How many nominees appear on the New Jersey boys basketball ballot each week?
Eight. The January 20, 2025 ballot had exactly eight players: William Brunson (Rutgers Prep), Angel Castellano (Harrison), Johnny Chaname (Lyndhurst), Micah Gordon (Plainfield), Xzavier Holley (Academy Charter), Sam Jones (Sayreville), Malik Myatt (Life Center Academy), and JoJo Newell (Henry Hudson Regional). That is a wider field than the SI football polls, which typically carry six nominees per week.
Which NJSIAA sections are represented on the ballot?
The January 2025 ballot drew from across the state — Rutgers Prep (Somerset County, Central NJ), Harrison (Hudson County, North Jersey Section II), Lyndhurst (Bergen County, Section I), Plainfield (Union County, Section II), Sayreville (Middlesex County, Central), and Henry Hudson Regional (Monmouth County, Shore Conference). Life Center Academy and Academy Charter are non-public programs. No single section dominates the field; SI pulls nominations statewide.

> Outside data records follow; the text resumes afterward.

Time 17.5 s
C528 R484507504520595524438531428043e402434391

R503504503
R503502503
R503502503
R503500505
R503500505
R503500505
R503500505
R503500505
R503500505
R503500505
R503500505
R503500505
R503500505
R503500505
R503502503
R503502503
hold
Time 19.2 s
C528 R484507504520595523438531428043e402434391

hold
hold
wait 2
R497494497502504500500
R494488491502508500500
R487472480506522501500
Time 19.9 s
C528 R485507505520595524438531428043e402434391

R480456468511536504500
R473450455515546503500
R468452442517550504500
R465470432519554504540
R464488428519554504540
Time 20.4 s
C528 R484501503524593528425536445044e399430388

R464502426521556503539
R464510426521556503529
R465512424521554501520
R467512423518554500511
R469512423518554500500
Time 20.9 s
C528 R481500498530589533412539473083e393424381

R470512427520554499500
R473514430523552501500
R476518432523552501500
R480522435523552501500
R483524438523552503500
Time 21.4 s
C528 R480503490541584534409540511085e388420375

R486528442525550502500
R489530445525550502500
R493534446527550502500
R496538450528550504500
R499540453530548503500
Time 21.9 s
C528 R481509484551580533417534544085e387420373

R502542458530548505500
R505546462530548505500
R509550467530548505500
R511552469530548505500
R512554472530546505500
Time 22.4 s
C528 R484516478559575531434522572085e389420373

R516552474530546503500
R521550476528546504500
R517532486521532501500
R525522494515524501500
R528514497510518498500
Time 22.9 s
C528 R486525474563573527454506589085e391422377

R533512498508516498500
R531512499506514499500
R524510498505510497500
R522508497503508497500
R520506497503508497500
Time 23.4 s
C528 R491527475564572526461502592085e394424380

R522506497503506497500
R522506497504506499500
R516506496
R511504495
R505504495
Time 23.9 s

Can a player from a non-public school like Don Bosco Prep or Bergen Catholic appear on the ballot?
Yes. Life Center Academy and Academy Charter School were both on the January 2025 ballot — non-public programs competing for votes alongside public school nominees. NJSIAA Non-Public A and Non-Public B programs are eligible, and SI does not filter by school classification.
Henry Hudson Regional appears on the ballot — how large is that school?
Henry Hudson Regional in Highlands (Monmouth County) enrolls under 300 students, making it one of the smallest programs in the Shore Conference. JoJo Newell's appearance on the January 2025 statewide ballot alongside nominees from Rutgers Prep and Plainfield — both much larger programs — is a concrete example of how enrollment does not gate this poll. The ballot is open statewide and the fan vote decides it.

Last reviewed June 2026. Contest dates, rules and vote caps change each season — always confirm the current rules on the official contest page before you vote.